照理说这时候天还没有黑,不应该闹鬼的,可刚才林新月被吓成那样,加上肖成进去之后石沉大海,没了声音,搞得我还是很紧张。
我进屋之后四下打量了一下,什么都没有,削成我也没看见。
这下我倒感觉奇怪了,之前什么样的场景都想到了,甚至连肖成横尸在地上的结果我都想到了,可偏偏没有想到屋子里没有人。

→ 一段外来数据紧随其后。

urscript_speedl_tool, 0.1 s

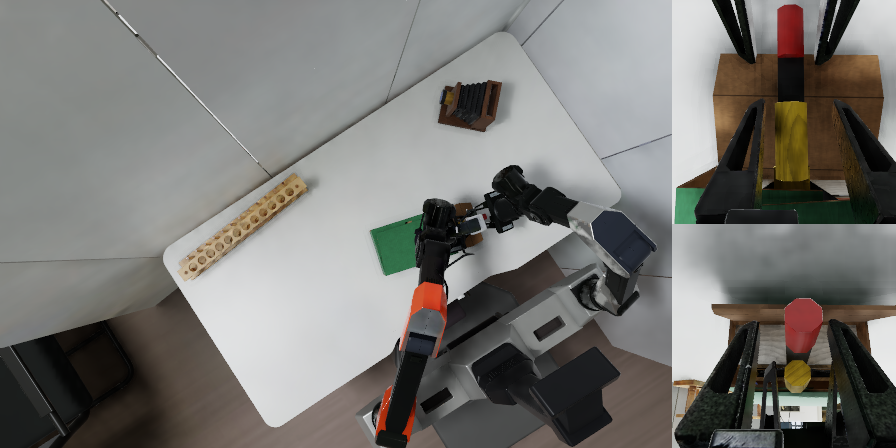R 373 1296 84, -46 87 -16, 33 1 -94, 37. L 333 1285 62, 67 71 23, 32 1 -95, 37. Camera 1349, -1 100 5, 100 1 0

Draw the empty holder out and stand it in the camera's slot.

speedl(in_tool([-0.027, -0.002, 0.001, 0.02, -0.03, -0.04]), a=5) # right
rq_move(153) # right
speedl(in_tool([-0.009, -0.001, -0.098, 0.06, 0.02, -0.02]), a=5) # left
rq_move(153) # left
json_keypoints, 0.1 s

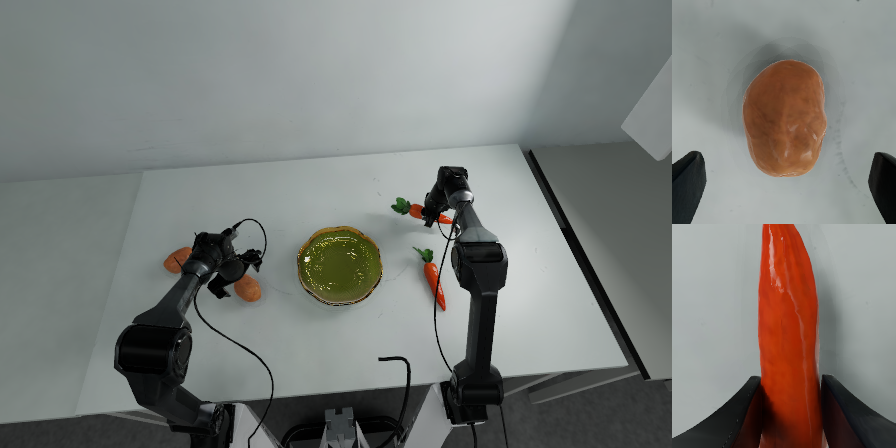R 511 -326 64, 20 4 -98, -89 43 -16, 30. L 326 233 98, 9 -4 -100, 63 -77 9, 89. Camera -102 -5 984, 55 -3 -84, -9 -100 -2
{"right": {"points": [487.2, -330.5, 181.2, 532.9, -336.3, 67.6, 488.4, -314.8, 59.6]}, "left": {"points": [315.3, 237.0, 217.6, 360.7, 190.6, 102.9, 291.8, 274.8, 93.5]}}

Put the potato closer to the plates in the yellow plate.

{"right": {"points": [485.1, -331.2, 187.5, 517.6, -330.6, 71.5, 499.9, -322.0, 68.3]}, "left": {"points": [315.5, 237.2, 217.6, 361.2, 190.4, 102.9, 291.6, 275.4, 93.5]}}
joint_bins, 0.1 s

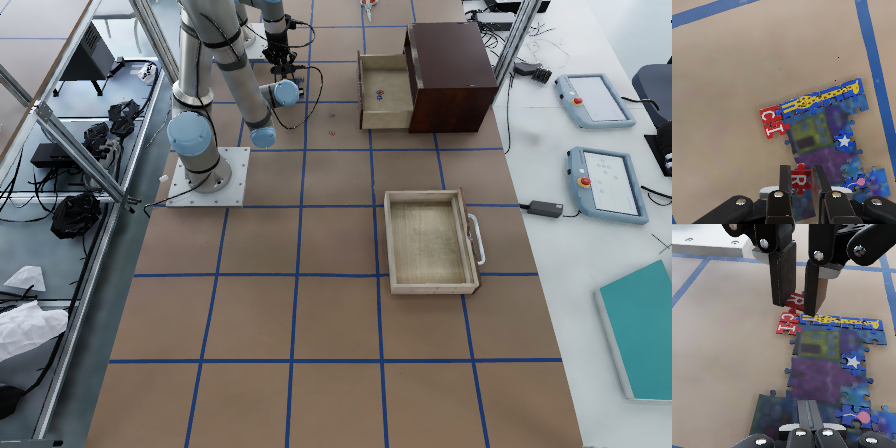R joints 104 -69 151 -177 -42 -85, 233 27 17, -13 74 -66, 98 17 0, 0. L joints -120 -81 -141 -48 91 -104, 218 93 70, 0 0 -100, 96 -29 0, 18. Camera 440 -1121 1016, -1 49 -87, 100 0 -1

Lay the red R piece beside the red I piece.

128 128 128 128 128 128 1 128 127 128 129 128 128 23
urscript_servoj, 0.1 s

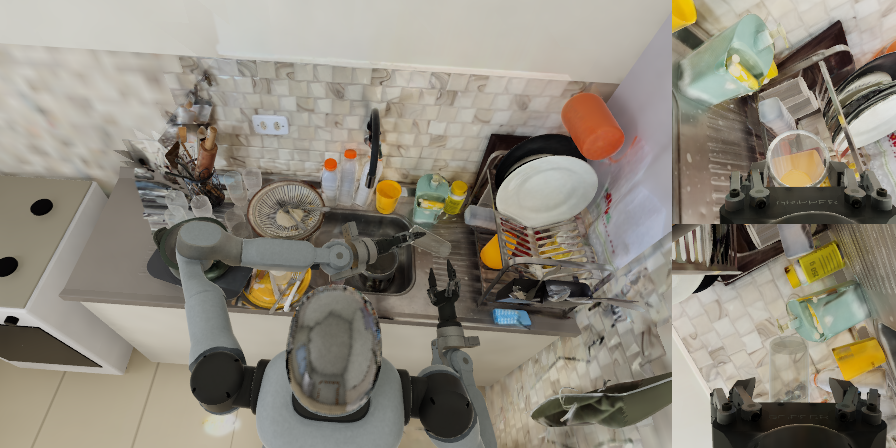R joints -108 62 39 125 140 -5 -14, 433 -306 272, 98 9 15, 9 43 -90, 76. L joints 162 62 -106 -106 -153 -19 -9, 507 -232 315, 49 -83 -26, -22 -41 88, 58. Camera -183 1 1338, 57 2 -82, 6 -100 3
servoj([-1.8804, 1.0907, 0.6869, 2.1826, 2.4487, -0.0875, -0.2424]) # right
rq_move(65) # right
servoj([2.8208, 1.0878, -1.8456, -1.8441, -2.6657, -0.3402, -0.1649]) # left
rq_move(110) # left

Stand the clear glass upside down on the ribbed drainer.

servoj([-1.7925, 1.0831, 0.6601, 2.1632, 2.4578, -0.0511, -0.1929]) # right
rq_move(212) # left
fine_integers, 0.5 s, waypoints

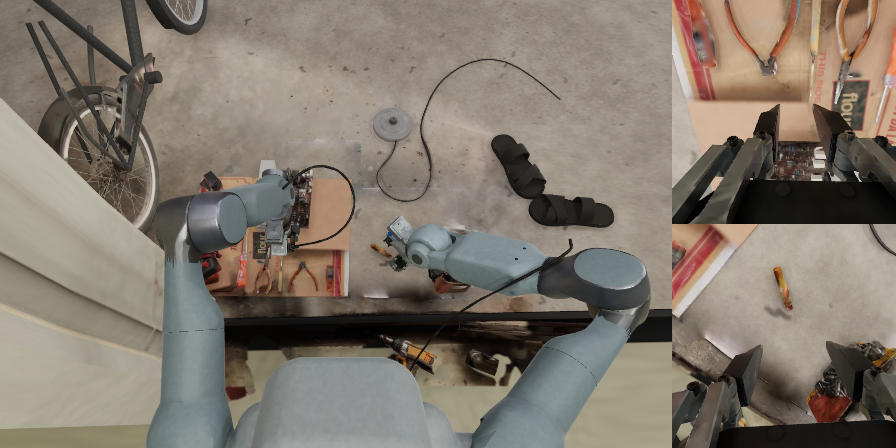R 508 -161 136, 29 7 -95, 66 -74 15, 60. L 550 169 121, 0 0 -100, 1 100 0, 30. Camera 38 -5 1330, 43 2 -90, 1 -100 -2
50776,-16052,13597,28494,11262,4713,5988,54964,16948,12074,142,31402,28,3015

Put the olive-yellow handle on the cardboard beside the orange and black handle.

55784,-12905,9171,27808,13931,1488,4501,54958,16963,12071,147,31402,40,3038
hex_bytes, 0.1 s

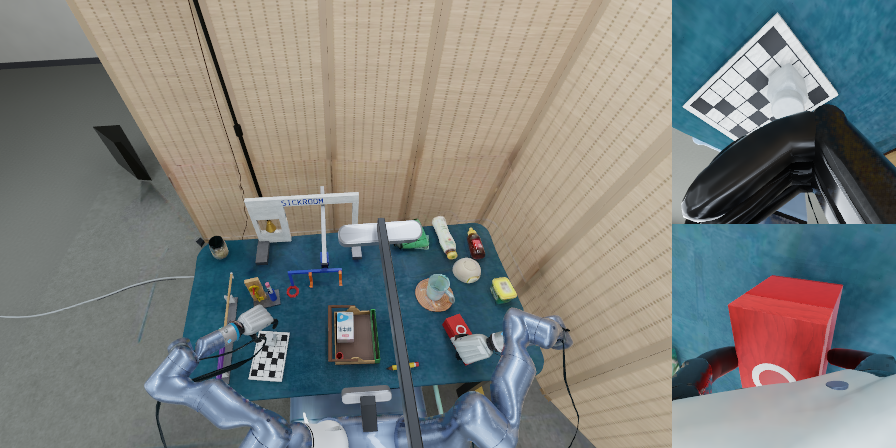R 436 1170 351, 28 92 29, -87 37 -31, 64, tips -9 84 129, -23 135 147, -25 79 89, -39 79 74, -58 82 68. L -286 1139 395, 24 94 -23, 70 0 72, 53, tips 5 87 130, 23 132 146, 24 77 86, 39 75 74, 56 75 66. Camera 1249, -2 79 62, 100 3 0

最后我仔细打量了一下,确定一楼实在没有人之后,我就上了二楼,结果把二楼找了个遍,还是什么也没有。
没有看到鬼这个我感觉很正常,可偏偏一个大活人进来,竟然就那样莫名其妙的消失了,这个似乎有点说不过去吧?
最后我跑出去问林新月,“你之前在屋子里看到了什么?把你吓成那个样子?”
“鬼鬼。”林新月说话还是有点打颤,说着又扑到我怀里来了,看来她刚才真的被吓到了。
我连忙拍了拍林新月的后背安慰了一下,然后问她,“你刚才看到的鬼是什么样子的?”
林新月不说话,只是一个劲的摇头。